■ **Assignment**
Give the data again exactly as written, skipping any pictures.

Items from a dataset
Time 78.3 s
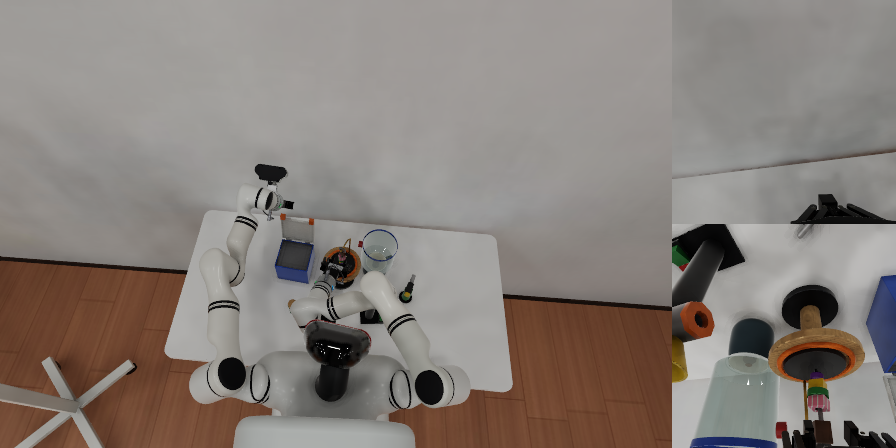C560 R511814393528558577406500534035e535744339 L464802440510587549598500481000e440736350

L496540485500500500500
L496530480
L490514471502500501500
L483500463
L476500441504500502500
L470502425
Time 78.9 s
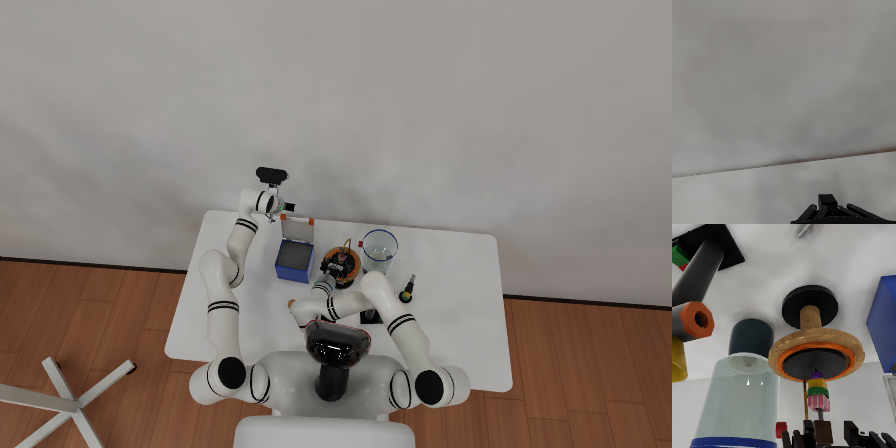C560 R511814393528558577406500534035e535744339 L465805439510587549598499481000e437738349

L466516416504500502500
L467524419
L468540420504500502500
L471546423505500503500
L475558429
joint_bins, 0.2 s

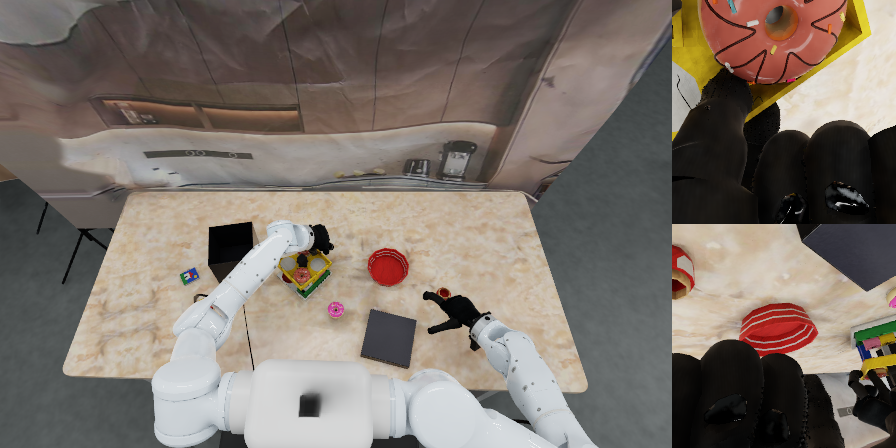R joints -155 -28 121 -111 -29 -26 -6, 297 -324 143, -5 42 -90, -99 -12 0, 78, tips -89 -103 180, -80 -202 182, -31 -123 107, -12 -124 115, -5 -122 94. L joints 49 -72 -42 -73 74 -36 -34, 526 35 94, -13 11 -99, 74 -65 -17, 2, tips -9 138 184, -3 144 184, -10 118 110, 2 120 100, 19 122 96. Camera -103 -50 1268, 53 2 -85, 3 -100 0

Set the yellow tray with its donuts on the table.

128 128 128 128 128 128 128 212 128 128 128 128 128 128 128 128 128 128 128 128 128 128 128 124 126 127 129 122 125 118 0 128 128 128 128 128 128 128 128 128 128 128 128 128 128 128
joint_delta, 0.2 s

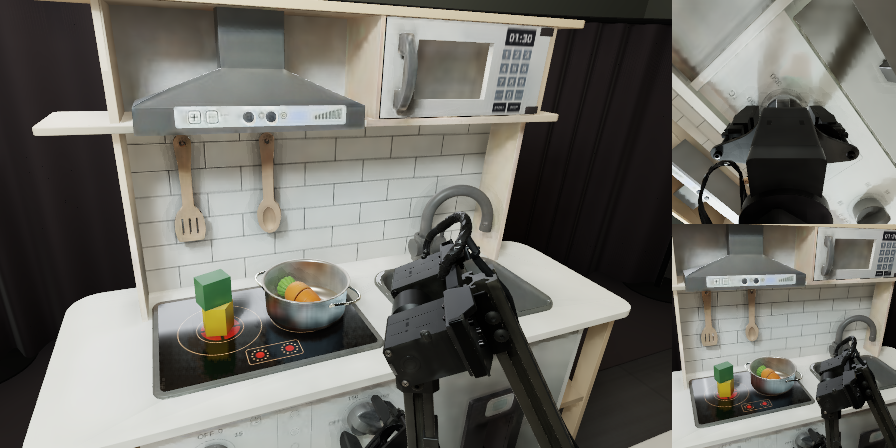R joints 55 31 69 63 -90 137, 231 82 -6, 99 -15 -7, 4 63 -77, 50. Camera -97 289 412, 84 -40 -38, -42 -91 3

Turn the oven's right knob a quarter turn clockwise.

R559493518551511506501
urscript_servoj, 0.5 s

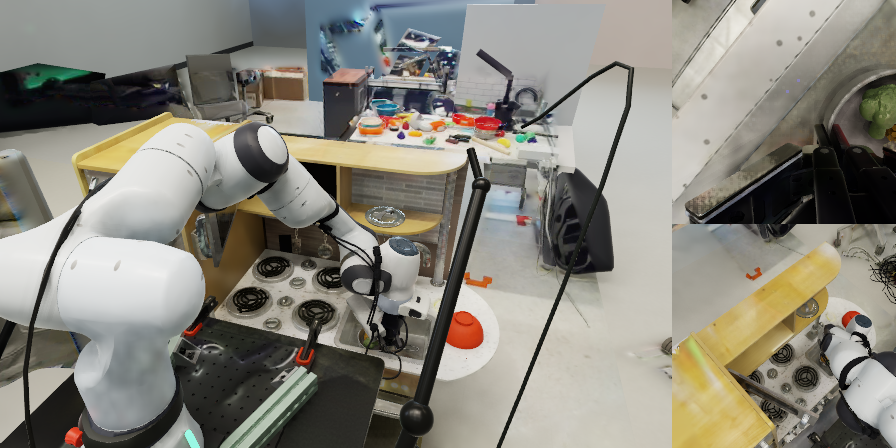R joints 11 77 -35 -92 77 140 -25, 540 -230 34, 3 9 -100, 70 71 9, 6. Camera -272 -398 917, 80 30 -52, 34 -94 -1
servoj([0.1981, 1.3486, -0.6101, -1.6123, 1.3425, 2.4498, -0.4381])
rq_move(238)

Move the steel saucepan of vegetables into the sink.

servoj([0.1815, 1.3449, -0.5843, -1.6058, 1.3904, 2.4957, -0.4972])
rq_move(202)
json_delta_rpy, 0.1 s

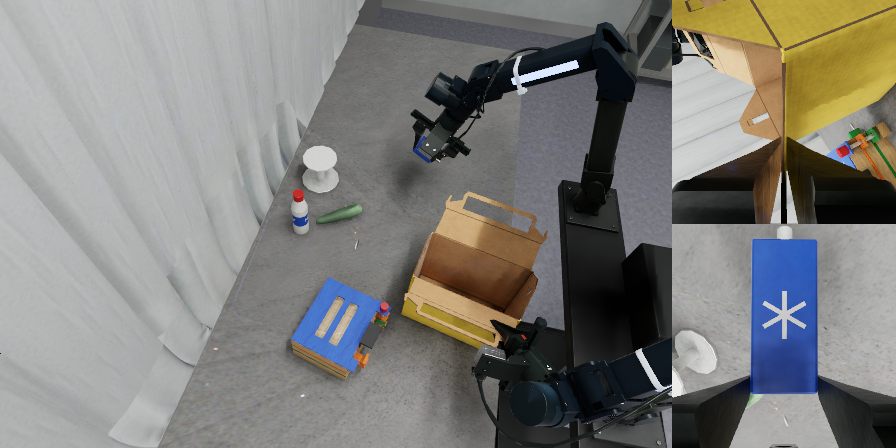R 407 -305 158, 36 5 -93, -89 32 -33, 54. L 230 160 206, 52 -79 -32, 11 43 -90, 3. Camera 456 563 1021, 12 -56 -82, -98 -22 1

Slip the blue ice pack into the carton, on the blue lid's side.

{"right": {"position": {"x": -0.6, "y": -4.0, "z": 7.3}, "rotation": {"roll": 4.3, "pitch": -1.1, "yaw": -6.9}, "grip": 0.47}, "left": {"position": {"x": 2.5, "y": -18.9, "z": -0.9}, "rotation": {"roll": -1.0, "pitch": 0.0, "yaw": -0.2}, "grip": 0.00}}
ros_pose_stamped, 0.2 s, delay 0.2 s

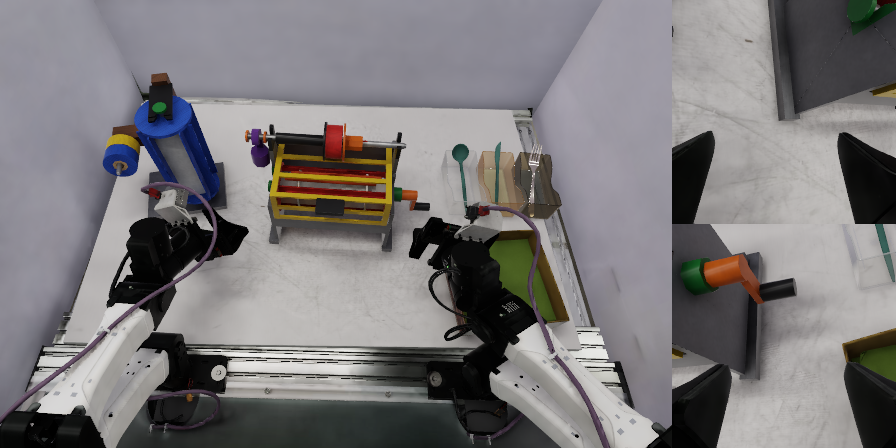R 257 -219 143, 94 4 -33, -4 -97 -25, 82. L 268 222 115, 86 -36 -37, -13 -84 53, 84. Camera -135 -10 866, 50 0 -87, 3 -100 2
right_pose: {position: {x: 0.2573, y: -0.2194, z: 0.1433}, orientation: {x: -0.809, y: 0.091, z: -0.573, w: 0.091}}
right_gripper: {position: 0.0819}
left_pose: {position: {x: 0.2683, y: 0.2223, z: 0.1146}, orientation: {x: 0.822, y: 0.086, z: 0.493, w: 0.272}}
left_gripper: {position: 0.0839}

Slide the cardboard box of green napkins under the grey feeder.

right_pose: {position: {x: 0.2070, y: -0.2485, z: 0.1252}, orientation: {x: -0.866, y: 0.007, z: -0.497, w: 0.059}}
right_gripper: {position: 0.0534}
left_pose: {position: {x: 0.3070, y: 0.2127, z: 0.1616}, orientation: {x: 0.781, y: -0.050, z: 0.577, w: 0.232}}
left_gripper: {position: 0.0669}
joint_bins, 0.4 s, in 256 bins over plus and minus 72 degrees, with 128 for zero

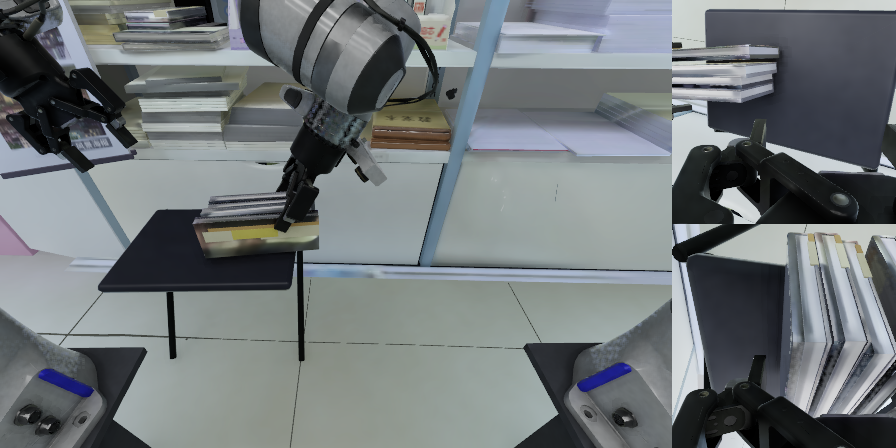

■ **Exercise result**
Time 78.3 s
C560 R511814393528558577406500534035e535744339 L464802440510587549598500481000e440736350

L496540485500500500500
L496530480
L490514471502500501500
L483500463
L476500441504500502500
L470502425
Time 78.9 s
C560 R511814393528558577406500534035e535744339 L465805439510587549598499481000e437738349

L466516416504500502500
L467524419
L468540420504500502500
L471546423505500503500
L475558429
joint_bins, 0.2 s

R joints -155 -28 121 -111 -29 -26 -6, 297 -324 143, -5 42 -90, -99 -12 0, 78, tips -89 -103 180, -80 -202 182, -31 -123 107, -12 -124 115, -5 -122 94. L joints 49 -72 -42 -73 74 -36 -34, 526 35 94, -13 11 -99, 74 -65 -17, 2, tips -9 138 184, -3 144 184, -10 118 110, 2 120 100, 19 122 96. Camera -103 -50 1268, 53 2 -85, 3 -100 0

Set the yellow tray with its donuts on the table.

128 128 128 128 128 128 128 212 128 128 128 128 128 128 128 128 128 128 128 128 128 128 128 124 126 127 129 122 125 118 0 128 128 128 128 128 128 128 128 128 128 128 128 128 128 128
joint_delta, 0.2 s

R joints 55 31 69 63 -90 137, 231 82 -6, 99 -15 -7, 4 63 -77, 50. Camera -97 289 412, 84 -40 -38, -42 -91 3

Turn the oven's right knob a quarter turn clockwise.

R559493518551511506501
urscript_servoj, 0.5 s

R joints 11 77 -35 -92 77 140 -25, 540 -230 34, 3 9 -100, 70 71 9, 6. Camera -272 -398 917, 80 30 -52, 34 -94 -1
servoj([0.1981, 1.3486, -0.6101, -1.6123, 1.3425, 2.4498, -0.4381])
rq_move(238)

Move the steel saucepan of vegetables into the sink.

servoj([0.1815, 1.3449, -0.5843, -1.6058, 1.3904, 2.4957, -0.4972])
rq_move(202)
json_delta_rpy, 0.1 s

R 407 -305 158, 36 5 -93, -89 32 -33, 54. L 230 160 206, 52 -79 -32, 11 43 -90, 3. Camera 456 563 1021, 12 -56 -82, -98 -22 1

Slip the blue ice pack into the carton, on the blue lid's side.

{"right": {"position": {"x": -0.6, "y": -4.0, "z": 7.3}, "rotation": {"roll": 4.3, "pitch": -1.1, "yaw": -6.9}, "grip": 0.47}, "left": {"position": {"x": 2.5, "y": -18.9, "z": -0.9}, "rotation": {"roll": -1.0, "pitch": 0.0, "yaw": -0.2}, "grip": 0.00}}
ros_pose_stamped, 0.2 s, delay 0.2 s

R 257 -219 143, 94 4 -33, -4 -97 -25, 82. L 268 222 115, 86 -36 -37, -13 -84 53, 84. Camera -135 -10 866, 50 0 -87, 3 -100 2
right_pose: {position: {x: 0.2573, y: -0.2194, z: 0.1433}, orientation: {x: -0.809, y: 0.091, z: -0.573, w: 0.091}}
right_gripper: {position: 0.0819}
left_pose: {position: {x: 0.2683, y: 0.2223, z: 0.1146}, orientation: {x: 0.822, y: 0.086, z: 0.493, w: 0.272}}
left_gripper: {position: 0.0839}

Slide the cardboard box of green napkins under the grey feeder.

right_pose: {position: {x: 0.2070, y: -0.2485, z: 0.1252}, orientation: {x: -0.866, y: 0.007, z: -0.497, w: 0.059}}
right_gripper: {position: 0.0534}
left_pose: {position: {x: 0.3070, y: 0.2127, z: 0.1616}, orientation: {x: 0.781, y: -0.050, z: 0.577, w: 0.232}}
left_gripper: {position: 0.0669}
joint_bins, 0.4 s, in 256 bins over plus and minus 72 degrees, with 128 for zero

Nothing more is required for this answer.